Les entreprises technologiques qui cherchent à vendre leur technologie d'intelligence artificielle au gouvernement fédéral doivent désormais faire face à un nouvel obstacle réglementaire: prouver que leurs chatbots ne sont pas «réveillés».Le nouveau plan du président américain Donald Trump…

Les entreprises technologiques qui cherchent à vendre leur technologie d’intelligence artificielle au gouvernement fédéral doivent désormais faire face à un nouvel obstacle réglementaire: prouver que leurs chatbots ne sont pas «réveillés».

Le nouveau plan du président américain Donald Trump pour contrer la Chine pour atteindre la «domination mondiale» dans l’IA promet de réduire les réglementations et de cimenter les valeurs américaines dans les outils de l’IA de plus en plus utilisés au travail et à la maison.

Mais l’un des trois ordres exécutifs de M. Trump a signé mercredi – celui «empêchant une IA de réveil dans le gouvernement fédéral» – marque la première fois que le gouvernement américain a explicitement tenté de façonner le comportement idéologique de l’IA.

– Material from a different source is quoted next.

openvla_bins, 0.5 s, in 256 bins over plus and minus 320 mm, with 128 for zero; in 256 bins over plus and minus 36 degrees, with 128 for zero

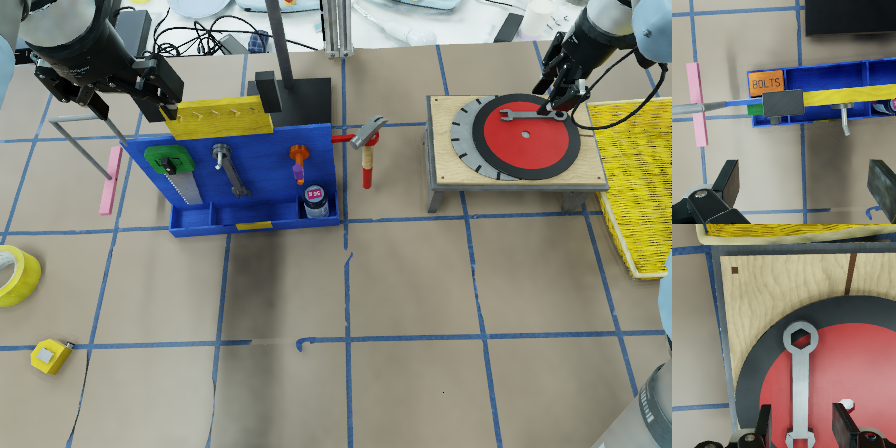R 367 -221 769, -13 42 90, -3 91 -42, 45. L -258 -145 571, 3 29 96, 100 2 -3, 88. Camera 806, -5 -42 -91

Plusieurs principaux fournisseurs des modèles de langue IA ciblés par la commande – des produits comme Google’s Gemini et le copilote de Microsoft – ont jusqu’à présent été silencieux sur la directive anti-réveillée de Trump, qui fait toujours face à une période d’étude avant de se lancer dans les règles officielles de l’approvisionnement.

Alors que l’industrie technologique a largement accueilli les plans plus larges de l’IA de M. Trump, l’ordre anti-swé oblige l’industrie à sauter dans une bataille de guerre culturelle – ou à faire de leur mieux pour l’éviter tranquillement.

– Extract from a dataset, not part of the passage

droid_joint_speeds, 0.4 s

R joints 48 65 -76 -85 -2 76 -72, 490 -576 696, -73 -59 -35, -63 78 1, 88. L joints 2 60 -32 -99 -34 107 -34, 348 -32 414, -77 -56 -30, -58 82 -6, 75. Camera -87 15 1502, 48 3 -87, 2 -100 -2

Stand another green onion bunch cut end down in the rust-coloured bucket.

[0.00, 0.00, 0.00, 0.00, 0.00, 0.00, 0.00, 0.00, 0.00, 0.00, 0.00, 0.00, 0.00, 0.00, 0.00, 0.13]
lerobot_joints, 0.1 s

« Il aura une influence massive dans l’industrie en ce moment », d’autant plus que les entreprises technologiques capitulent déjà d’autres directives de l’administration Trump, a déclaré la défenseure des droits civils Alejandra Montoya-Boyer, directeur principal du Centre pour les droits et technologies civils de la Conférence de leadership.

Cette décision pousse également l’industrie technologique à abandonner les années de travail pour lutter contre les formes omniprésentes de biais racial et de genre que les études et les exemples du monde réel se sont révélés cuits dans les systèmes d’IA.

« Tout d’abord, il n’y a rien de tel que Woke IA », a déclaré Montoya-Boyer. « Il y a une technologie d’IA qui fait la discrimination, puis il y a une technologie d’IA qui fonctionne réellement pour toutes les personnes. »

Mouler les comportements des modèles de grande langue de l’IA est difficile en raison de la façon dont ils sont construits et de l’aléatoire inhérent de ce qu’ils produisent. Ils ont été formés sur la plupart de ce qui se trouve sur Internet, reflétant les préjugés de toutes les personnes qui ont publié des commentaires, édité une entrée Wikipedia ou des images partagées en ligne.

« Cela sera extrêmement difficile pour les entreprises technologiques de se conformer », a déclaré l’ancien responsable de Biden, Jim Secreto, qui était le chef de cabinet adjoint du secrétaire de commerce américain Gina Raimondo, architecte de nombreuses initiatives de l’industrie de l’IA de Biden. «Les modèles de grands langues reflètent les données sur lesquelles ils ont formé, y compris toutes les contradictions et les préjugés en langage humain.» Les travailleurs de la technologie ont également leur mot à dire sur la façon dont ils sont conçus, de la main-d’œuvre mondiale des annotateurs qui vérifient leurs réponses aux ingénieurs de la Silicon Valley qui réalisent les instructions sur la façon dont ils interagissent avec les gens.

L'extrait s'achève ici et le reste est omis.